Group-IB unveils its Graph

The story about Group-IB searching for graph analysis solution and creating its own unique instrument
Dmitry Volkov,
Group-IB CTO and Head of Threat Intelligence
Throughout years of investigating phishing, botnets, fraudulent transactions, and cybercriminal groups, Group-IB experts have used graphs to detect such threats. Each case has its own set of data, its own algorithm to establish links, which can be visualized in a graph, an instrument that once used to be Group-IB's internal tool, available only to the company's staff.

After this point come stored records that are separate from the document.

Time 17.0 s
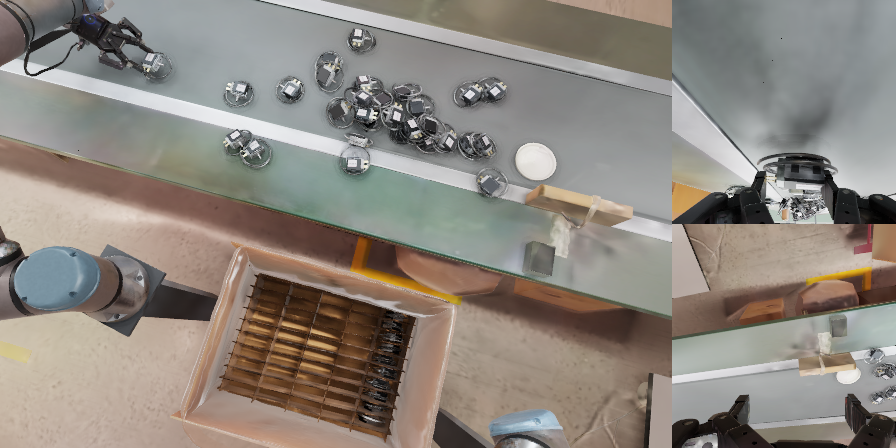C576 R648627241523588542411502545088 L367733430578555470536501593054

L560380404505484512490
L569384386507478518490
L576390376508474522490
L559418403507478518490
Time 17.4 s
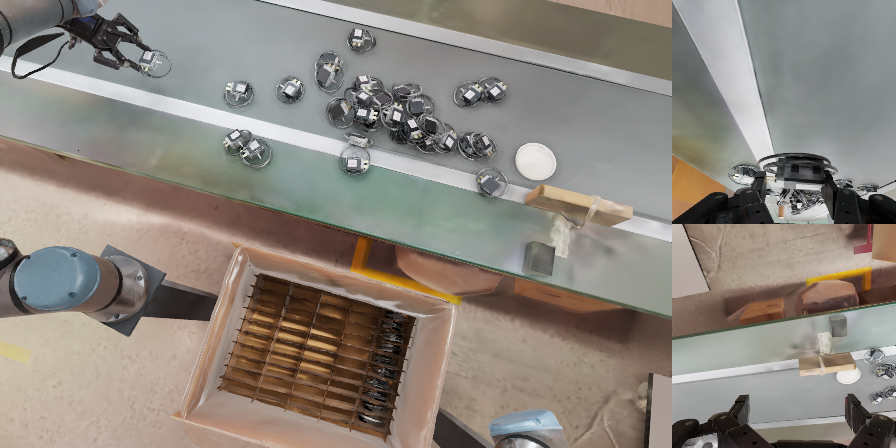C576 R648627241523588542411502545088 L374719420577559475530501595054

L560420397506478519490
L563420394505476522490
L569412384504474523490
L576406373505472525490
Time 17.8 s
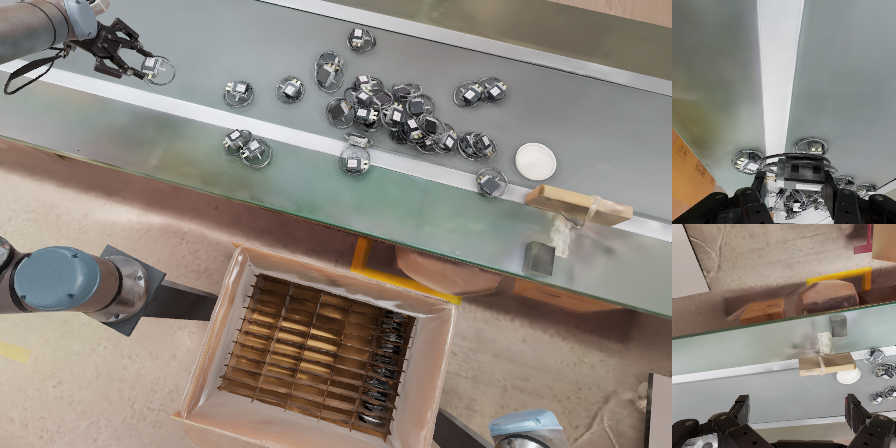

Network graph analysis became Group-IB's first internal tool to be incorporated into the company's public products – Threat Intelligence, Threat Detection System, Secure Bank and Brand Protection service. Before creating the network graph, we analysed several solutions available on the market and failed to find a single product that met our expectations. In this article, we describe how we created the network graph, the ways in which we use it, and the challenges it presents.

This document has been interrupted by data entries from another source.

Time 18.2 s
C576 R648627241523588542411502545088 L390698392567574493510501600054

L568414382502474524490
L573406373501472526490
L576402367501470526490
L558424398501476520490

What can be achieved thanks to a network graph?
Since Group-IB was established in 2003, the company's top priorities have been identifying and de-anonymising criminals and bringing them to justice. With time, all cybercrime investigations came to be carried out at the same time as analysis of attacker network infrastructure. In our early years, this analysis was a painstaking ordeal to establish links that might help identify criminals, i.e. information about domains, IP addresses, and server fingerprints.
Most attackers do their best to remain anonymous online. Like everyone else, however, they make mistakes. The main goal of network graph analysis is to track down projects that cybercriminals carried out in the past — legal and illegal projects that bear similarities, links in their infrastructure, and connections to the infrastructure involved in the incident being investigated. In illegal projects, a threat actor aims to hide their identity, but all the hackers are ordinary people and some of them might also have some legal projects online - forums or ecommerce websites. If a cybercriminal's previous legal project is detected, identifying him or her becomes simple. If only illegal projects are detected, however, it takes much more time and effort to identify the cybercriminals because they always attempt to anonymise or hide registration data.

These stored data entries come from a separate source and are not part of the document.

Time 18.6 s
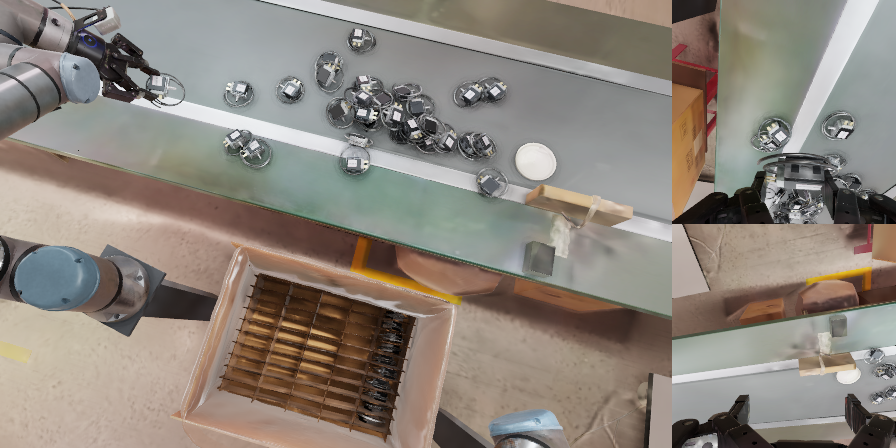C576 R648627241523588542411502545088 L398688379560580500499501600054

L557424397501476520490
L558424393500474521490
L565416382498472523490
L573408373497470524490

Nevertheless, our chances of identifying the hackers remain high. As a matter of fact, hackers pay less attention to their personal security and make more mistakes when they first embark on their criminal path, which means that the success of our investigation depends on how far the traces we find date back to. That is why graphs with in-depth retro-analysis are crucial in such investigations. In short, the more historical data a company has, the more effective its graph will be. For example, the data for a five-year period could help solve one or two crimes out of ten, while data for a period of 15 years could help solve all ten crimes.
Detection of phishing and fraud
Every time we detect a suspicious link to a phishing, fake, or pirated website, we create a graph of linked web resources and check all the detected hosts for similar content. This helps us find both old phishing pages (which remained active but undetected) and new phishing pages (which were created for future attacks but have not been used yet). A common example: we find a phishing website belonging to a server that hosts five websites and a quick check shows that all the remaining pages have phishing content as well. As a result, we block five web pages instead of one.
Search for backends
This process is necessary to find out where the malicious server is located. As much as 99% of cardshops, underground hacker forums, phishing pages, and other malicious servers use both their own proxy servers and proxy servers provided by legitimate services, including Cloudflare. Information about a genuine backend is extremely important for incident response: as soon as a hosting provider is identified, we are able to seize the malicious server and establish links with other malicious projects.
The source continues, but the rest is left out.